Title :
A comparative study on unsupervised feature selection methods for text clustering
Author :
Liu, Luying ; Kang, Jianchu ; Yu, Jing ; Wang, Zhongliang
Author_Institution :
Sch. of Comput. Sci., Beijing Univ., China
fDate :
30 Oct.-1 Nov. 2005
Abstract :
Text clustering is one of the central problems in text mining and information retrieval area. For the high dimensionality of feature space and the inherent data sparsity, performance of clustering algorithms will dramatically decline. Two techniques are used to deal with this problem: feature extraction and feature selection. Feature selection methods have been successfully applied to text categorization but seldom applied to text clustering due to the unavailability of class label information. In this paper, four unsupervised feature selection methods, DF, TC, TVQ, and a new proposed method TV are introduced. Experiments are taken to show that feature selection methods can improves efficiency as well as accuracy of text clustering.

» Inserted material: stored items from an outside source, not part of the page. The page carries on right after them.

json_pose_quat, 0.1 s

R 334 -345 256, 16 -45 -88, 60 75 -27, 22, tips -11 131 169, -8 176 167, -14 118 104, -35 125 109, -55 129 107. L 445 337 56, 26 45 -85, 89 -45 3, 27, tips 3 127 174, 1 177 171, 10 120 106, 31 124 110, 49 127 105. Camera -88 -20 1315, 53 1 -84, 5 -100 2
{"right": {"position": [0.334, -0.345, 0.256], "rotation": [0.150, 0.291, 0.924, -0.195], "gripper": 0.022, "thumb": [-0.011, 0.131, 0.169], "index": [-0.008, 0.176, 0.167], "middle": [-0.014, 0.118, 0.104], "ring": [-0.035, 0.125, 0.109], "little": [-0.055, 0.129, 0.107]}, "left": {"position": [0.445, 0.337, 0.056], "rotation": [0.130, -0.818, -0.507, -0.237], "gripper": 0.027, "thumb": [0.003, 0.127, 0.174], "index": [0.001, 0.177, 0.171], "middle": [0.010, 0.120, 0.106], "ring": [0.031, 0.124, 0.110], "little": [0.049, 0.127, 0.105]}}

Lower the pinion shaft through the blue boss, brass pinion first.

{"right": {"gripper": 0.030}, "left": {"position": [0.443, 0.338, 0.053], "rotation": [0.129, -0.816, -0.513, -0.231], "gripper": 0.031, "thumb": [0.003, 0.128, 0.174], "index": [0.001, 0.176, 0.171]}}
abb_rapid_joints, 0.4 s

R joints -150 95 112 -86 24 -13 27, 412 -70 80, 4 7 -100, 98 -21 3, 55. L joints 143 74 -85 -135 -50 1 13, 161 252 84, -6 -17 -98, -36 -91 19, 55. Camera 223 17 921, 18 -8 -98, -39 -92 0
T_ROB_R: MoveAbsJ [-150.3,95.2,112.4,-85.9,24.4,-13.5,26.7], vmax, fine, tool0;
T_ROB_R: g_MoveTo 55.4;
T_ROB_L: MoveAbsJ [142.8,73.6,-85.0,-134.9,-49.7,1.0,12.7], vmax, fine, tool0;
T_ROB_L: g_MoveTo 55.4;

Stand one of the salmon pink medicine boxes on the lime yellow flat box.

Three clustering validity criterions are studied and used to evaluate clustering results.
Keywords :
data mining; feature extraction; pattern clustering; text analysis; unsupervised learning; data sparsity; feature extraction; feature space dimensionality; information retrieval; text clustering; text mining; unsupervised feature selection; Clustering algorithms; Computer science; Feature extraction; Frequency; Information retrieval; Navigation; Principal component analysis; TV; Text categorization; Text mining;
Conference_Titel :
Natural Language Processing and Knowledge Engineering, 2005. IEEE NLP-KE '05. Proceedings of 2005 IEEE International Conference on
Print_ISBN :
0-7803-9361-9
DOI :
10.1109/NLPKE.2005.1598807